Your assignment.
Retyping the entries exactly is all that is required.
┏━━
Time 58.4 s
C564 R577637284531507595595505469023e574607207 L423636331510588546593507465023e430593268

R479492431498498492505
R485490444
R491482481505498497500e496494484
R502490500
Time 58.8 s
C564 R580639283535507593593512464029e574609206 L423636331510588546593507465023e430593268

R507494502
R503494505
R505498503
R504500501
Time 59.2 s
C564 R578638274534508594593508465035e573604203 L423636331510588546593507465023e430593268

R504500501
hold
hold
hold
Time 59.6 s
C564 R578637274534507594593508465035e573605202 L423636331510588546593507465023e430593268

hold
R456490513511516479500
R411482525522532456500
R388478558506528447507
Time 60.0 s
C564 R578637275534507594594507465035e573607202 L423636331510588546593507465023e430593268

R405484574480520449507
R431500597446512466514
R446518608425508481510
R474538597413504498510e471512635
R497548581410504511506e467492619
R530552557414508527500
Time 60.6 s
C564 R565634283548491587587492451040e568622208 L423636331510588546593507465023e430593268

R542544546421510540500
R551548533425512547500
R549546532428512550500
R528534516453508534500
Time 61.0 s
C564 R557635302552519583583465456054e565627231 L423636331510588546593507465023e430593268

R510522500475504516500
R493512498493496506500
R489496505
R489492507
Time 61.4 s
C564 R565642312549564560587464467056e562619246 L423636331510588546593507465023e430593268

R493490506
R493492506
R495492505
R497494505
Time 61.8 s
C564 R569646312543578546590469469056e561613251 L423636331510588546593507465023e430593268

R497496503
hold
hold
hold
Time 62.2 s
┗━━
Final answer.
Time 58.4 s
C564 R577637284531507595595505469023e574607207 L423636331510588546593507465023e430593268

R479492431498498492505
R485490444
R491482481505498497500e496494484
R502490500
Time 58.8 s
C564 R580639283535507593593512464029e574609206 L423636331510588546593507465023e430593268

R507494502
R503494505
R505498503
R504500501
Time 59.2 s
C564 R578638274534508594593508465035e573604203 L423636331510588546593507465023e430593268

R504500501
hold
hold
hold
Time 59.6 s
C564 R578637274534507594593508465035e573605202 L423636331510588546593507465023e430593268

hold
R456490513511516479500
R411482525522532456500
R388478558506528447507
Time 60.0 s
C564 R578637275534507594594507465035e573607202 L423636331510588546593507465023e430593268

R405484574480520449507
R431500597446512466514
R446518608425508481510
R474538597413504498510e471512635
R497548581410504511506e467492619
R530552557414508527500
Time 60.6 s
C564 R565634283548491587587492451040e568622208 L423636331510588546593507465023e430593268

R542544546421510540500
R551548533425512547500
R549546532428512550500
R528534516453508534500
Time 61.0 s
C564 R557635302552519583583465456054e565627231 L423636331510588546593507465023e430593268

R510522500475504516500
R493512498493496506500
R489496505
R489492507
Time 61.4 s
C564 R565642312549564560587464467056e562619246 L423636331510588546593507465023e430593268

R493490506
R493492506
R495492505
R497494505
Time 61.8 s
C564 R569646312543578546590469469056e561613251 L423636331510588546593507465023e430593268

R497496503
hold
hold
hold
Time 62.2 s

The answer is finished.